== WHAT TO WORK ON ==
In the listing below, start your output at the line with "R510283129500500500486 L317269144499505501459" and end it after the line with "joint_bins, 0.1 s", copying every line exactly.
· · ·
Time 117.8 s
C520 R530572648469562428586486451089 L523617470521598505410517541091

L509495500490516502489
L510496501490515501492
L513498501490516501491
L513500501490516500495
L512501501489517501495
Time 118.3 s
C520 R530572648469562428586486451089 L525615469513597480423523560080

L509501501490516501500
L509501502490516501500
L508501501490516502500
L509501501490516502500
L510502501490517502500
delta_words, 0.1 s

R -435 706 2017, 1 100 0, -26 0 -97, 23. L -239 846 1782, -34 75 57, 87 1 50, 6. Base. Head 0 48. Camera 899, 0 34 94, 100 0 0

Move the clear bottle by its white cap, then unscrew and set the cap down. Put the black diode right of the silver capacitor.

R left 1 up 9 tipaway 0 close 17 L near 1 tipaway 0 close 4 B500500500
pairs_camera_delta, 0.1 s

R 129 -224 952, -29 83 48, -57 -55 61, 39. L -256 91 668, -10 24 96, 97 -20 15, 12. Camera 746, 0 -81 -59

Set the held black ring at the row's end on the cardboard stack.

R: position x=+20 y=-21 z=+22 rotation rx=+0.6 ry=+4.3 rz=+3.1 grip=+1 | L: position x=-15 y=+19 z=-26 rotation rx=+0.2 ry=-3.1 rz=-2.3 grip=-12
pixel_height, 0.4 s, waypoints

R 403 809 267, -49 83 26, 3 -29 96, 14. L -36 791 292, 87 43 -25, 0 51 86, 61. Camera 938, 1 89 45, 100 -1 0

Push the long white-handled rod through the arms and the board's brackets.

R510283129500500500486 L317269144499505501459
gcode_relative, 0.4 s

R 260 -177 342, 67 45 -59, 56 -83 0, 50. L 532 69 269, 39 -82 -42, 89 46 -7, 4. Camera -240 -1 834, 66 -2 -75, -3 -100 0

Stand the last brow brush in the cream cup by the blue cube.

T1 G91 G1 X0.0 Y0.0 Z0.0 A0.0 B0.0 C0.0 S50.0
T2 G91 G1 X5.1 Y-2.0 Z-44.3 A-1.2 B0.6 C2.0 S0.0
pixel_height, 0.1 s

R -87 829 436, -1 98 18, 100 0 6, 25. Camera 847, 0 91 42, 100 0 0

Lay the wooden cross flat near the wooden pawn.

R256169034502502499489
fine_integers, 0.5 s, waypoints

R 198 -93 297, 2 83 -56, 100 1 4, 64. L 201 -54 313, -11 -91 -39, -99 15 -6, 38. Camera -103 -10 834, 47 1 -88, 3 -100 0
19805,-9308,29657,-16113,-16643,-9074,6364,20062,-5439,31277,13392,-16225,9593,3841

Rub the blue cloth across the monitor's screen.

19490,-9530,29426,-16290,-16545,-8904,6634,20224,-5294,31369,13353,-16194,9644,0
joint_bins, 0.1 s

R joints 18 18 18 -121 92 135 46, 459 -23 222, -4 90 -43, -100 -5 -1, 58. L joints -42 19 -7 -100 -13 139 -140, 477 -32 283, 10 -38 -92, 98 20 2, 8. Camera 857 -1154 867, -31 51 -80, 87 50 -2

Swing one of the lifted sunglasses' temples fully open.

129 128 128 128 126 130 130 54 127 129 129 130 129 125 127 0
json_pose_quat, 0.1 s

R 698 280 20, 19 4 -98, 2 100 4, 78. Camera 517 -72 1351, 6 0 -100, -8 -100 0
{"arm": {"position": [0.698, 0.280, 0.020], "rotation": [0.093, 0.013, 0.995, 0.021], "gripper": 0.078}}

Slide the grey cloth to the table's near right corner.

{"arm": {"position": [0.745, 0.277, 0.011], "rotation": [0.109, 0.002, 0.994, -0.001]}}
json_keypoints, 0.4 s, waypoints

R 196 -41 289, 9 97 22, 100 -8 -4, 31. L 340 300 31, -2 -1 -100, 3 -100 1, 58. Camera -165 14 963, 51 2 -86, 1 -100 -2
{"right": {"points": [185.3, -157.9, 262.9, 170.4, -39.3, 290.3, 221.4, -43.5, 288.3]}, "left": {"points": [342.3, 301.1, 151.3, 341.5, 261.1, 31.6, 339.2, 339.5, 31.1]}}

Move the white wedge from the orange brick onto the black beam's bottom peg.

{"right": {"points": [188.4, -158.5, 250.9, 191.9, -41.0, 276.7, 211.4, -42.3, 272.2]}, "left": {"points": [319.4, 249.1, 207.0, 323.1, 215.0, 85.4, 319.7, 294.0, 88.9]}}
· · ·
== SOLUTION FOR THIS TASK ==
R510283129500500500486 L317269144499505501459
gcode_relative, 0.4 s

R 260 -177 342, 67 45 -59, 56 -83 0, 50. L 532 69 269, 39 -82 -42, 89 46 -7, 4. Camera -240 -1 834, 66 -2 -75, -3 -100 0

Stand the last brow brush in the cream cup by the blue cube.

T1 G91 G1 X0.0 Y0.0 Z0.0 A0.0 B0.0 C0.0 S50.0
T2 G91 G1 X5.1 Y-2.0 Z-44.3 A-1.2 B0.6 C2.0 S0.0
pixel_height, 0.1 s

R -87 829 436, -1 98 18, 100 0 6, 25. Camera 847, 0 91 42, 100 0 0

Lay the wooden cross flat near the wooden pawn.

R256169034502502499489
fine_integers, 0.5 s, waypoints

R 198 -93 297, 2 83 -56, 100 1 4, 64. L 201 -54 313, -11 -91 -39, -99 15 -6, 38. Camera -103 -10 834, 47 1 -88, 3 -100 0
19805,-9308,29657,-16113,-16643,-9074,6364,20062,-5439,31277,13392,-16225,9593,3841

Rub the blue cloth across the monitor's screen.

19490,-9530,29426,-16290,-16545,-8904,6634,20224,-5294,31369,13353,-16194,9644,0
joint_bins, 0.1 s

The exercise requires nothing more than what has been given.